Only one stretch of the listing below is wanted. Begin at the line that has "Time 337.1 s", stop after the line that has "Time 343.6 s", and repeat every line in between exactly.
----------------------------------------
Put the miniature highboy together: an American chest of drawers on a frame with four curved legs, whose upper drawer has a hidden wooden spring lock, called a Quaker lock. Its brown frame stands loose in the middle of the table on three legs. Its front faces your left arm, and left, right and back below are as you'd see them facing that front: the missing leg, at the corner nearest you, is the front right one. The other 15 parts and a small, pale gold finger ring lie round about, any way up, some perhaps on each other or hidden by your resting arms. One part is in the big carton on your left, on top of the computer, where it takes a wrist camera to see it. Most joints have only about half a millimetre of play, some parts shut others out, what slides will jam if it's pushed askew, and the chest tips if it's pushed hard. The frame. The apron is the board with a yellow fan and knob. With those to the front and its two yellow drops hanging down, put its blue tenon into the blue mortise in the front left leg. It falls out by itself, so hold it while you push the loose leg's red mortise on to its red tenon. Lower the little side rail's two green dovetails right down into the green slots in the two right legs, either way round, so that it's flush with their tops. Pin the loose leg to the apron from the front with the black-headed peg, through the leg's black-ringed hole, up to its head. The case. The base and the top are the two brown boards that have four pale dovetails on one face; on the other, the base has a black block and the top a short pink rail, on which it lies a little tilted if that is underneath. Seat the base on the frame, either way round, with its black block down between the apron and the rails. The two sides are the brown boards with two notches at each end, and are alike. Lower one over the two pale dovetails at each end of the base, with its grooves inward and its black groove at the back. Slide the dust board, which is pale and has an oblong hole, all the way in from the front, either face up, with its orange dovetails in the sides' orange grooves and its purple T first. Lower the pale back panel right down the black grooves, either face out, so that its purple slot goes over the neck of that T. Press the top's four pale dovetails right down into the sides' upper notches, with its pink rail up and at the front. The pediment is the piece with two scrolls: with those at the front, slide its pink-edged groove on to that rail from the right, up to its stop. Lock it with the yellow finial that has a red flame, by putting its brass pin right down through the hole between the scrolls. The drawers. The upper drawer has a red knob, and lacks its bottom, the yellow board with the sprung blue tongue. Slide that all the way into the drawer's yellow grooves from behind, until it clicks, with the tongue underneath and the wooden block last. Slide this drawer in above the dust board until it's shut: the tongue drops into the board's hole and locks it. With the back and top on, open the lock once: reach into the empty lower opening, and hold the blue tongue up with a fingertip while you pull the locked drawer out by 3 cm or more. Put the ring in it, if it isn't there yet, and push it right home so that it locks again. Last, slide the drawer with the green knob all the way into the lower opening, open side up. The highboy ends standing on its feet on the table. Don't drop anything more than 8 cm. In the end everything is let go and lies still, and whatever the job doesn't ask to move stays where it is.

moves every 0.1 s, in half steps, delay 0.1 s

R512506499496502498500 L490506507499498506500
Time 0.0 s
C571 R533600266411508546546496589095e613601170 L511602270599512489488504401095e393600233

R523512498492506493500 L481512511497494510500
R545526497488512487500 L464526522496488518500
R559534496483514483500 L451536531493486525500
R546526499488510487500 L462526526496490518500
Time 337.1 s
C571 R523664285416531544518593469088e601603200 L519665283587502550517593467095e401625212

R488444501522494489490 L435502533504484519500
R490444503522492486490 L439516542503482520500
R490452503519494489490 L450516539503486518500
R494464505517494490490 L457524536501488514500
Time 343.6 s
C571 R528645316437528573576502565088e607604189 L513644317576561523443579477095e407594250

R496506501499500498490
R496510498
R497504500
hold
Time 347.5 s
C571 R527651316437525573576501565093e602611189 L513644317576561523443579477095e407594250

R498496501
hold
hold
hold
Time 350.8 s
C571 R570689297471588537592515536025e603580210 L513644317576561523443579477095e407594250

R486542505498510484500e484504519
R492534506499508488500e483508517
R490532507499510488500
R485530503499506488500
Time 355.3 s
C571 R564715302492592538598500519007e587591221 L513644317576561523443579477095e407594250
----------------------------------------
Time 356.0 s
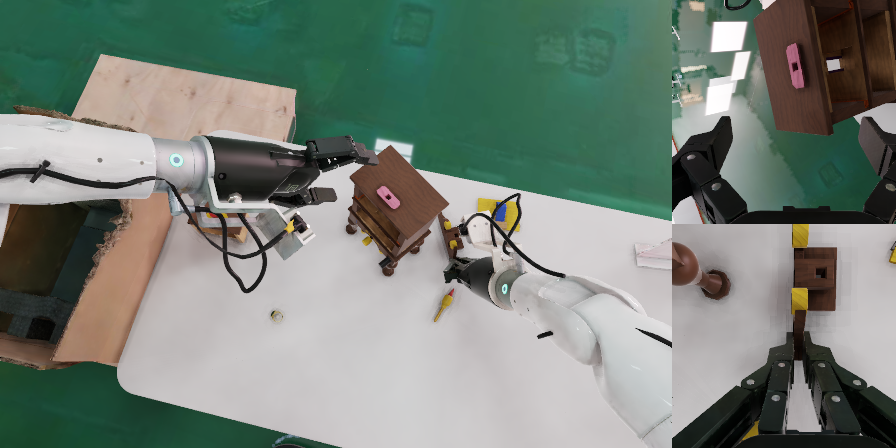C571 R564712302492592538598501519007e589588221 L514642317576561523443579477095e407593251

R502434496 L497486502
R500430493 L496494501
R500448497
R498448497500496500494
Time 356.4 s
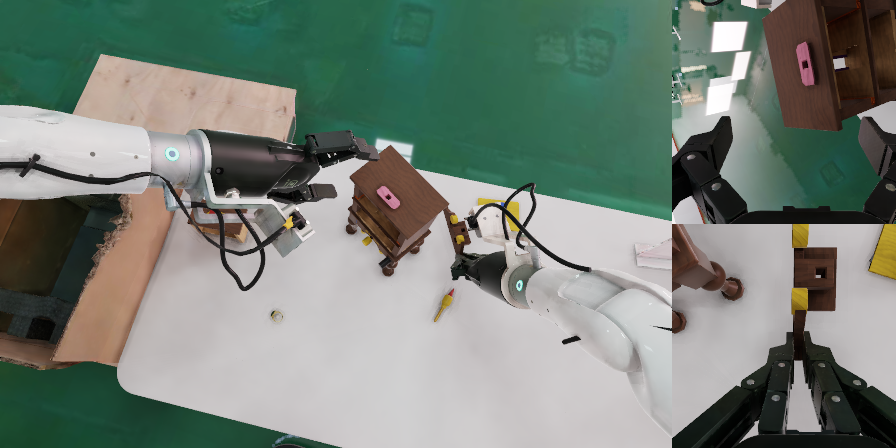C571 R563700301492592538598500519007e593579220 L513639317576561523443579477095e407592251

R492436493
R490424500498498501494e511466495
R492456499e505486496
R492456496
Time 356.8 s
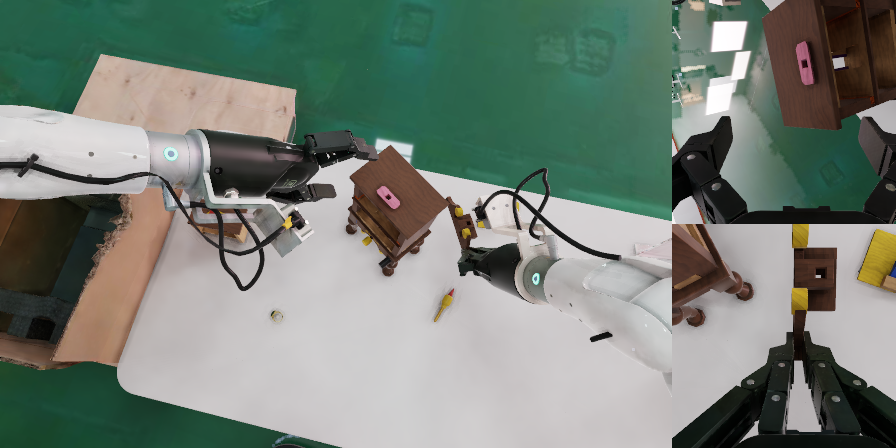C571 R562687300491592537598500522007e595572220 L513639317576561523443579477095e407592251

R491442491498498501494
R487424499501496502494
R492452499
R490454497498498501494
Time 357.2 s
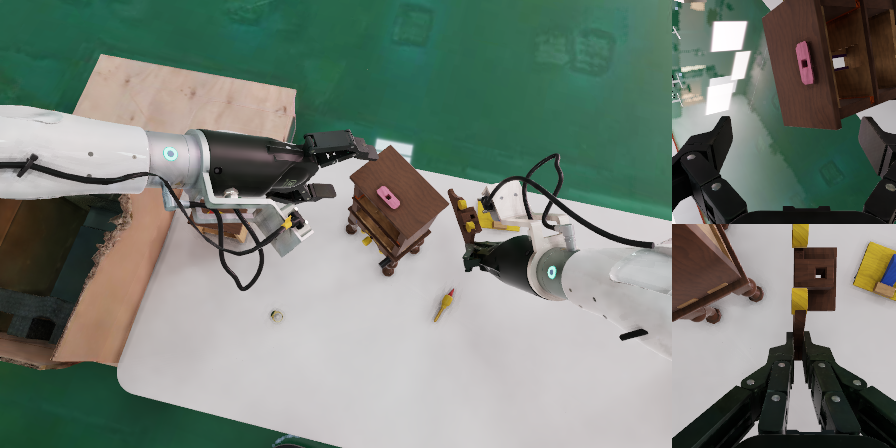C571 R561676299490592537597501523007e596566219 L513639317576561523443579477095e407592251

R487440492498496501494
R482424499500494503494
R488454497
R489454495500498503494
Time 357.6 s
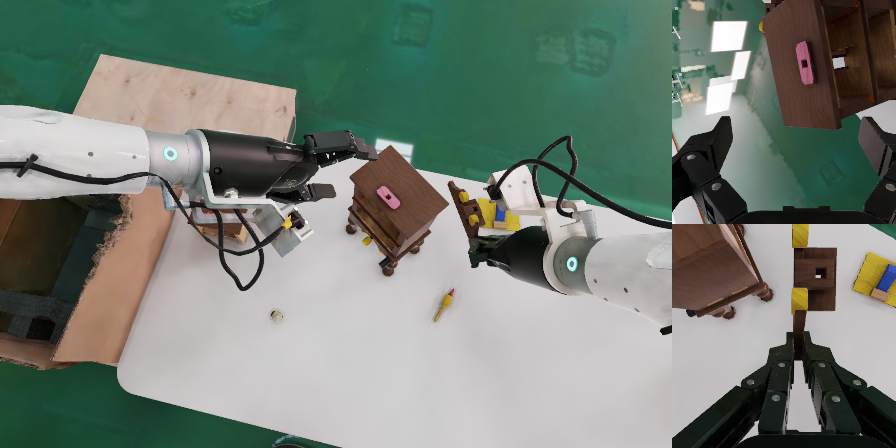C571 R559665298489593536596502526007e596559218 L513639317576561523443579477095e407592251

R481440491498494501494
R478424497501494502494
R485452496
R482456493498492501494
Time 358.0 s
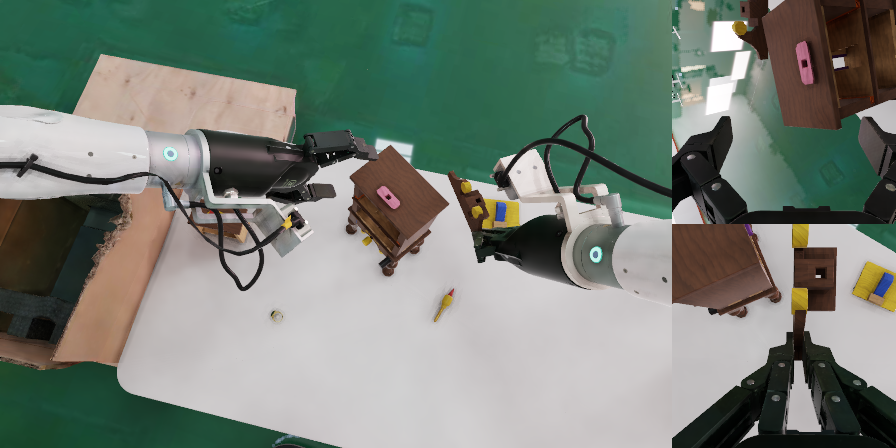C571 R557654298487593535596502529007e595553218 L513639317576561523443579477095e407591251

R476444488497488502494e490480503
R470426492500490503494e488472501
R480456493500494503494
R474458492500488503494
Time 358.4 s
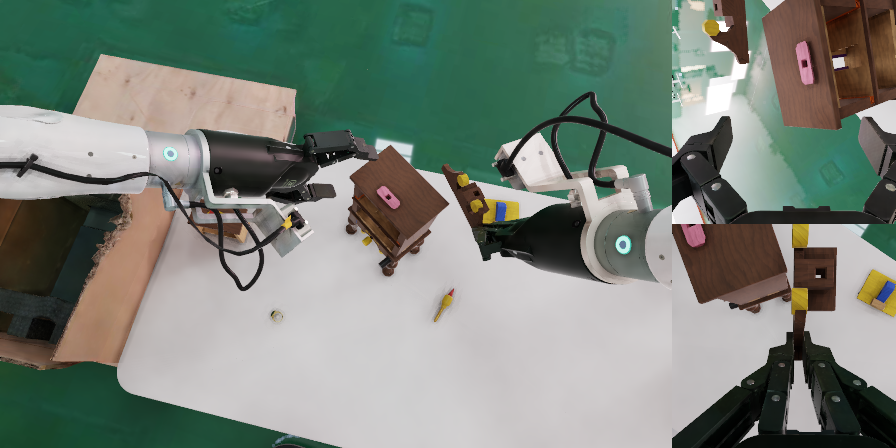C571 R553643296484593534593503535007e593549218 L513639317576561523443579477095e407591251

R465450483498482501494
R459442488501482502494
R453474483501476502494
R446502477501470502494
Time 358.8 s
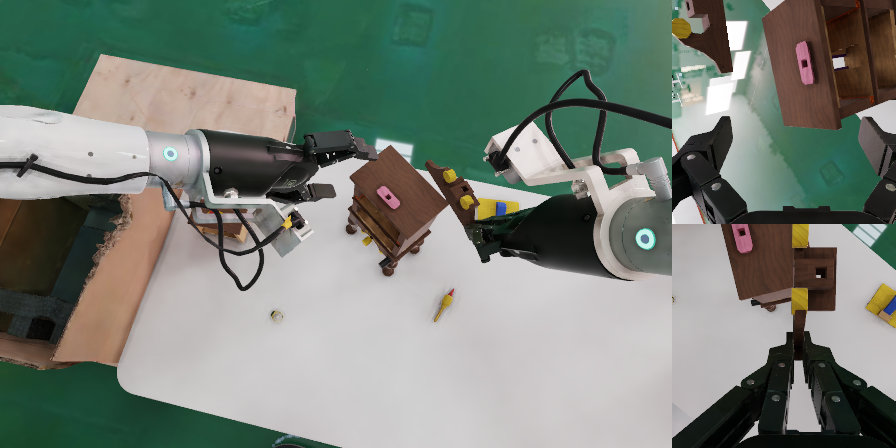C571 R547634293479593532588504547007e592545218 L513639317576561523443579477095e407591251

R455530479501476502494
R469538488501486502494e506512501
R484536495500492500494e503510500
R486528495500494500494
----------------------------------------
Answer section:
Time 337.1 s
C571 R523664285416531544518593469088e601603200 L519665283587502550517593467095e401625212

R488444501522494489490 L435502533504484519500
R490444503522492486490 L439516542503482520500
R490452503519494489490 L450516539503486518500
R494464505517494490490 L457524536501488514500
Time 343.6 s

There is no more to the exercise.